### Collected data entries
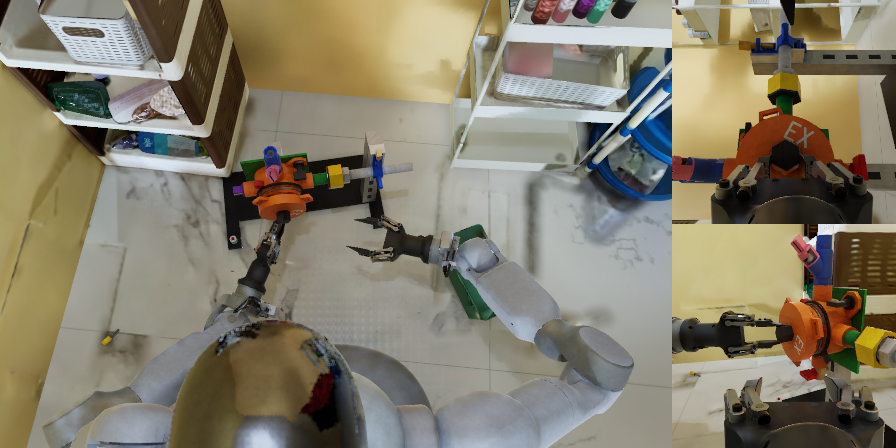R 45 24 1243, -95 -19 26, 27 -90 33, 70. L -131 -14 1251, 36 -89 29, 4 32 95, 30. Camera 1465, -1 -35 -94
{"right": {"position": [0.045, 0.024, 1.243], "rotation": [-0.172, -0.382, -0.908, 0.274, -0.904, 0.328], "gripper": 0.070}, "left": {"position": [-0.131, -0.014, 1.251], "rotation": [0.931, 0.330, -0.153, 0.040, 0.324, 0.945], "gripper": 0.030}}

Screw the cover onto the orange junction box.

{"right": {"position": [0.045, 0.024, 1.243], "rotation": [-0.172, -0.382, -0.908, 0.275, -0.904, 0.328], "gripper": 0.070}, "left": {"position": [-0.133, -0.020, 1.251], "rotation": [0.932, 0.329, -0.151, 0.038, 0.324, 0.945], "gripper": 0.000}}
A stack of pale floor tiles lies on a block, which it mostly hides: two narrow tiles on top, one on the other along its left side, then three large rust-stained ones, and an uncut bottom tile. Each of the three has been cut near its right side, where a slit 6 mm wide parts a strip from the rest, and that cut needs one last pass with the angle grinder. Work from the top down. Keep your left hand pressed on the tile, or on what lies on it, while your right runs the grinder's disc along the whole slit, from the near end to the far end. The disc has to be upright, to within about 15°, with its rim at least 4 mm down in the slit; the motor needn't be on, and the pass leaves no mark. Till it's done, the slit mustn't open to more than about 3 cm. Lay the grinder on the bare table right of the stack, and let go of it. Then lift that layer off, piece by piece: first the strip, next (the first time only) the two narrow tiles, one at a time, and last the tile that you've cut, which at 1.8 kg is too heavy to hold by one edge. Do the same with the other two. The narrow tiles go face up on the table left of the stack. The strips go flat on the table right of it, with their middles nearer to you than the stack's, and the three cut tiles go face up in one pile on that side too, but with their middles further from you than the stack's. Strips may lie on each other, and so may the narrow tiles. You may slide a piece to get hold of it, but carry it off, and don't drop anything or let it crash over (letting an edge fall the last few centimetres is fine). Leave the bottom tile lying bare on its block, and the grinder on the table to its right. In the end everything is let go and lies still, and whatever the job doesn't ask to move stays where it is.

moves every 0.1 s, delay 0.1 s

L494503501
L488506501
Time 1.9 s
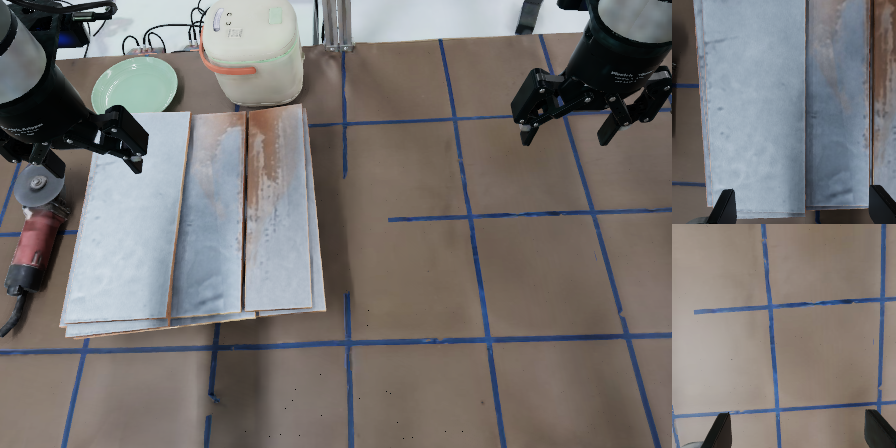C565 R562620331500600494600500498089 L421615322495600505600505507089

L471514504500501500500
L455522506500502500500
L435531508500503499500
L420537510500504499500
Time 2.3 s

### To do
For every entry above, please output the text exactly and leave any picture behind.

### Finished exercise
R 45 24 1243, -95 -19 26, 27 -90 33, 70. L -131 -14 1251, 36 -89 29, 4 32 95, 30. Camera 1465, -1 -35 -94
{"right": {"position": [0.045, 0.024, 1.243], "rotation": [-0.172, -0.382, -0.908, 0.274, -0.904, 0.328], "gripper": 0.070}, "left": {"position": [-0.131, -0.014, 1.251], "rotation": [0.931, 0.330, -0.153, 0.040, 0.324, 0.945], "gripper": 0.030}}

Screw the cover onto the orange junction box.

{"right": {"position": [0.045, 0.024, 1.243], "rotation": [-0.172, -0.382, -0.908, 0.275, -0.904, 0.328], "gripper": 0.070}, "left": {"position": [-0.133, -0.020, 1.251], "rotation": [0.932, 0.329, -0.151, 0.038, 0.324, 0.945], "gripper": 0.000}}
A stack of pale floor tiles lies on a block, which it mostly hides: two narrow tiles on top, one on the other along its left side, then three large rust-stained ones, and an uncut bottom tile. Each of the three has been cut near its right side, where a slit 6 mm wide parts a strip from the rest, and that cut needs one last pass with the angle grinder. Work from the top down. Keep your left hand pressed on the tile, or on what lies on it, while your right runs the grinder's disc along the whole slit, from the near end to the far end. The disc has to be upright, to within about 15°, with its rim at least 4 mm down in the slit; the motor needn't be on, and the pass leaves no mark. Till it's done, the slit mustn't open to more than about 3 cm. Lay the grinder on the bare table right of the stack, and let go of it. Then lift that layer off, piece by piece: first the strip, next (the first time only) the two narrow tiles, one at a time, and last the tile that you've cut, which at 1.8 kg is too heavy to hold by one edge. Do the same with the other two. The narrow tiles go face up on the table left of the stack. The strips go flat on the table right of it, with their middles nearer to you than the stack's, and the three cut tiles go face up in one pile on that side too, but with their middles further from you than the stack's. Strips may lie on each other, and so may the narrow tiles. You may slide a piece to get hold of it, but carry it off, and don't drop anything or let it crash over (letting an edge fall the last few centimetres is fine). Leave the bottom tile lying bare on its block, and the grinder on the table to its right. In the end everything is let go and lies still, and whatever the job doesn't ask to move stays where it is.

moves every 0.1 s, delay 0.1 s

L494503501
L488506501
Time 1.9 s
C565 R562620331500600494600500498089 L421615322495600505600505507089

L471514504500501500500
L455522506500502500500
L435531508500503499500
L420537510500504499500
Time 2.3 s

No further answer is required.